Forty-eight hours after incubation with doxorubicin, a statistically significant increase in the cleaved form of PARP (Figure 11b) and a decrease of PARP-1 protein expression (Figure 12 and Figure 13, lane 1) was observed in MCF-7 and HUVEC-ST cells. In the case of MCF-7 cells, only doxorubicin combined with a high concentration of baicalein during the longest postincubation time caused a significant increase in the cleaved form of PARP. None of the investigated concentrations of baicalin and its aglycone baicalein enhanced PARP cleavage induced by doxorubicin in cancer cells. However, the western blot analysis indicated decreased PARP-1 protein expression during the longest postincubation time after the treatment with doxorubicin in both investigated combinations with flavonoids (Figure 13, lanes 7, 8, 11 and 12). In contrast, the influence of investigated flavonoids on doxorubicin activity was diverse in endothelial cells. The preincubation of HUVEC-ST cells with low concentrations of baicalin and baicalein, during the longest postincubation time, diminished PARP cleavage induced by anthracycline, in the case of baicalin even to the level of control. On the other hand, high concentrations of baicalin and baicalein, especially during the longest postincubation time, enhanced PARP cleavage induced by doxorubicin. After treatment with these combinations, a statistically significant increase in the cleaved form of PARP (Figure 11b) and a decrease in PARP-1 protein expression (Figure 12, lanes 8 and 12) was observed. The twice higher than in control cells amount of cleaved PARP was observed in HUVEC-ST cells 48 h after incubation with combinations of doxorubicin with an IC₅₀ concentration of baicalein.
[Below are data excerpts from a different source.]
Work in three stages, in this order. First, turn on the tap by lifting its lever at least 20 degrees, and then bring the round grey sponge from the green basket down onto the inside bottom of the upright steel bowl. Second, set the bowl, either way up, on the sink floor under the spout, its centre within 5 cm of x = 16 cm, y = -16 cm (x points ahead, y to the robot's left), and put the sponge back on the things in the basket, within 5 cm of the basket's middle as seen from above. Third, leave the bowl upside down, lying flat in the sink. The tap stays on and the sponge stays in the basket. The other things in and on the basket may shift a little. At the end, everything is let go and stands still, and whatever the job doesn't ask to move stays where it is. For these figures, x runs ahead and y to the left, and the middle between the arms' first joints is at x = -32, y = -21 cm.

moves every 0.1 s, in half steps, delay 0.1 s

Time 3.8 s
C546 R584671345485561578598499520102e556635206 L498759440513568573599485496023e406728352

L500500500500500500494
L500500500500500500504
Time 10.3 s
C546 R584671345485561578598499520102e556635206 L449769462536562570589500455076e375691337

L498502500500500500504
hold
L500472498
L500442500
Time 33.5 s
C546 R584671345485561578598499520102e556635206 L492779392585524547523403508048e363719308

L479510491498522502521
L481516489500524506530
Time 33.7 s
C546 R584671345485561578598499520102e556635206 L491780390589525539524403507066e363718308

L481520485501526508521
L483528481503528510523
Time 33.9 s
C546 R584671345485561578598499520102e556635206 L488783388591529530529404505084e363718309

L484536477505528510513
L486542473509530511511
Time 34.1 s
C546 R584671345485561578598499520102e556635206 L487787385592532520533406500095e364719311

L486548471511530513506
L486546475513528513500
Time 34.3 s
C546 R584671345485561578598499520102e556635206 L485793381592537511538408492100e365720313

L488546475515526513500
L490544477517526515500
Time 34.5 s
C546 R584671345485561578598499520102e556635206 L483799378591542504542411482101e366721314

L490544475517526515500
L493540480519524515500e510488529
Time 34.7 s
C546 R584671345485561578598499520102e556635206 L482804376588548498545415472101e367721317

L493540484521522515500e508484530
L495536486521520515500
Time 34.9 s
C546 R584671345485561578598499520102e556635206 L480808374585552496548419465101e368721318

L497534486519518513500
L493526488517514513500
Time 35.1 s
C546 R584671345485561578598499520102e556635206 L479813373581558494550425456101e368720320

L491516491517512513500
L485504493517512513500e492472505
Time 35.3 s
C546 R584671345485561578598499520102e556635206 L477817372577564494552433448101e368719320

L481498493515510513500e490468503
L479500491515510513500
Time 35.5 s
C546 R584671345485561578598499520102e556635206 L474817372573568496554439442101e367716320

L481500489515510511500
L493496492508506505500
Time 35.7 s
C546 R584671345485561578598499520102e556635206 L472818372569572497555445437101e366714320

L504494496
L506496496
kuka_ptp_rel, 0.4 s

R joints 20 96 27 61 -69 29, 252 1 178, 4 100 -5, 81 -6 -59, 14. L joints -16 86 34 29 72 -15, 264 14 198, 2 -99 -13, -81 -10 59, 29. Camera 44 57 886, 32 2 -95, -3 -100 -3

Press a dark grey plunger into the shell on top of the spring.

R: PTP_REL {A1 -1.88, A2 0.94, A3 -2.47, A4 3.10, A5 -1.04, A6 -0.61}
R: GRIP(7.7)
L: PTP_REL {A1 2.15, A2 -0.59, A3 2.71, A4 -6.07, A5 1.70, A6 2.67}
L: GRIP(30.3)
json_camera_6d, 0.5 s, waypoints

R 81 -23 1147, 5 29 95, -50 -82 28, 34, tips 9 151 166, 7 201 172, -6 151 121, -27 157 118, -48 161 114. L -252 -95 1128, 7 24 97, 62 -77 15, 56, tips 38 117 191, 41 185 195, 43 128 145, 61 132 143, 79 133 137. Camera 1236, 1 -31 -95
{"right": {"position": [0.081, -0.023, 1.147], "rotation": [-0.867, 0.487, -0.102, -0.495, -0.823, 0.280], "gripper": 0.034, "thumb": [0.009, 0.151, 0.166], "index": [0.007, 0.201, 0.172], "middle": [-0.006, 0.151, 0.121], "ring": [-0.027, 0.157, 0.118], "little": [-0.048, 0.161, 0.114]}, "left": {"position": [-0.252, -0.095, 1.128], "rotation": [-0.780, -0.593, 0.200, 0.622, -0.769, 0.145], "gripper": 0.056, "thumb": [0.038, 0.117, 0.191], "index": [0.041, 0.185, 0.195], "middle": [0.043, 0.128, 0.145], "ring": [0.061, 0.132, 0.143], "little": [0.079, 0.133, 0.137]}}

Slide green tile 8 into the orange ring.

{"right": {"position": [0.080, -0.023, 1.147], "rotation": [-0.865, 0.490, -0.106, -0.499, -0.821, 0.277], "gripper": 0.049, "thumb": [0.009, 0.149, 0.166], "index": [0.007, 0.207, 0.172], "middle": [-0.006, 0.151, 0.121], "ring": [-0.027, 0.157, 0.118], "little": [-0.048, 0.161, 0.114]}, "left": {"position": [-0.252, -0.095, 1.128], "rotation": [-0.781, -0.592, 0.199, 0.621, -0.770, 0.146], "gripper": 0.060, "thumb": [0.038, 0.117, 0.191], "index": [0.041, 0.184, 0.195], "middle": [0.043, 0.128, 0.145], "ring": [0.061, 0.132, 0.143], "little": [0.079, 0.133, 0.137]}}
During the longer postincubation times (24 and 48 h) after treatment with docetaxel alone, a statistically significant increase in the cleaved form of PARP (Figure 11c) was observed in MCF-7 and HUVEC-ST cells. The decrease of PARP-1 protein expression was observed only in endothelial cells 48 h after the treatment with taxane (Figure 12, lane 2). In cancer cells, a significant increase in the amount of cleaved PARP was observed 24 and 48 h after the treatment with docetaxel with baicalin (both concentrations) and 48 h after the treatment with docetaxel with baicalein (both concentrations). In all of the investigated postincubation times and compound combinations, the PARP cleavage was the most intense (a 2.5-fold increase to control) in MCF-7 cells after incubation with docetaxel with an IC₅₀ concentration of baicalin. Baicalin at a high concentration significantly enhances taxane activity in breast cancer cells. However, as shown in the blots (lanes 13 and 14) in Figure 13, decreased PARP-1 protein expression was observed 48 h after incubation with docetaxel with IC₁₀ and IC₅₀ concentrations of baicalein. According to HUVEC-ST cells, the taxane, combined with flavonoids (both concentrations), induced PARP cleavage during the longer postintubation times. Only baicalein at an IC₅₀ concentration (24 h after the incubation) significantly enhanced docetaxel activity. In the rest of the investigated combinations, the amount of cleaved PARP in HUVEC-ST cells was similar to those treated only with taxane. The Western blot analysis showed decreased PARP-1 protein expression in endothelial cells 24 h after incubation with DTX in combination with an IC₅₀ concentration of baicalein and 48 h after incubation with DTX in combination with an IC₅₀ concentration of baicalin and both concentrations of baicalein (Figure 12, lanes 10, 13, and 14).

3. Discussion

Accumulating evidence suggests that combining conventional chemotherapy with baicalin or baicalein might be beneficial for cancer treatment. These compounds exert synergistic effects with anticancer drugs by enhancing their efficacy at low doses, minimizing potential adverse effects, and overcoming multi-drug resistance [24].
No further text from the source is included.